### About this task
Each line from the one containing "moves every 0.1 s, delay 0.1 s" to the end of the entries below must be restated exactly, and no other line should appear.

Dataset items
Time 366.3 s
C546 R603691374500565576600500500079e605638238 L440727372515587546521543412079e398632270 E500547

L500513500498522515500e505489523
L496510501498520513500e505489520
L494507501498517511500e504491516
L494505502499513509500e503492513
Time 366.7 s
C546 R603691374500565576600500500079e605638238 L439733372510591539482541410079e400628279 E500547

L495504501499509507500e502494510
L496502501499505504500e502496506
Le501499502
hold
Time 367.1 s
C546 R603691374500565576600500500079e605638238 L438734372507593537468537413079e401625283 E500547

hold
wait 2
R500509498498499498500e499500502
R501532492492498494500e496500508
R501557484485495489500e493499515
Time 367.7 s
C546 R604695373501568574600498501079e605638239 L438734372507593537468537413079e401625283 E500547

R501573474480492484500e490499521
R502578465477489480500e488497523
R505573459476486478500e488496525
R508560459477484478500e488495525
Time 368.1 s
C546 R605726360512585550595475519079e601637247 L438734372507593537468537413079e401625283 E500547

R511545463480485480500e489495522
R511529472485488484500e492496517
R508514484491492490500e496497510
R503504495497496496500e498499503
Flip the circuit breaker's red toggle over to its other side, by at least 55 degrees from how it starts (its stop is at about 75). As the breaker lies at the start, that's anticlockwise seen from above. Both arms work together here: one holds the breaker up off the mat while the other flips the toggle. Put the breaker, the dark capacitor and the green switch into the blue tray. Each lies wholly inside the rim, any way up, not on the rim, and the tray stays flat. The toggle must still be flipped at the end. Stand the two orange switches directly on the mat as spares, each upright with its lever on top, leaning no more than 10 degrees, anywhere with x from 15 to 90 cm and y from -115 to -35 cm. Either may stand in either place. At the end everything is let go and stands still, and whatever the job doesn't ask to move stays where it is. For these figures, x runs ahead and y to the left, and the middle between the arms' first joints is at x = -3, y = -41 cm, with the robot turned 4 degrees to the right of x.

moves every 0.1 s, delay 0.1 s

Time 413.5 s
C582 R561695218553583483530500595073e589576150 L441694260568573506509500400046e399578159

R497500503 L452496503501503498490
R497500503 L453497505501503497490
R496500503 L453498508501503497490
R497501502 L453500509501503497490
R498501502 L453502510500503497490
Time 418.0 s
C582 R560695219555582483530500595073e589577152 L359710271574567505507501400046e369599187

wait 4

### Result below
moves every 0.1 s, delay 0.1 s

Time 413.5 s
C582 R561695218553583483530500595073e589576150 L441694260568573506509500400046e399578159

R497500503 L452496503501503498490
R497500503 L453497505501503497490
R496500503 L453498508501503497490
R497501502 L453500509501503497490
R498501502 L453502510500503497490
Time 418.0 s
C582 R560695219555582483530500595073e589577152 L359710271574567505507501400046e369599187

wait 4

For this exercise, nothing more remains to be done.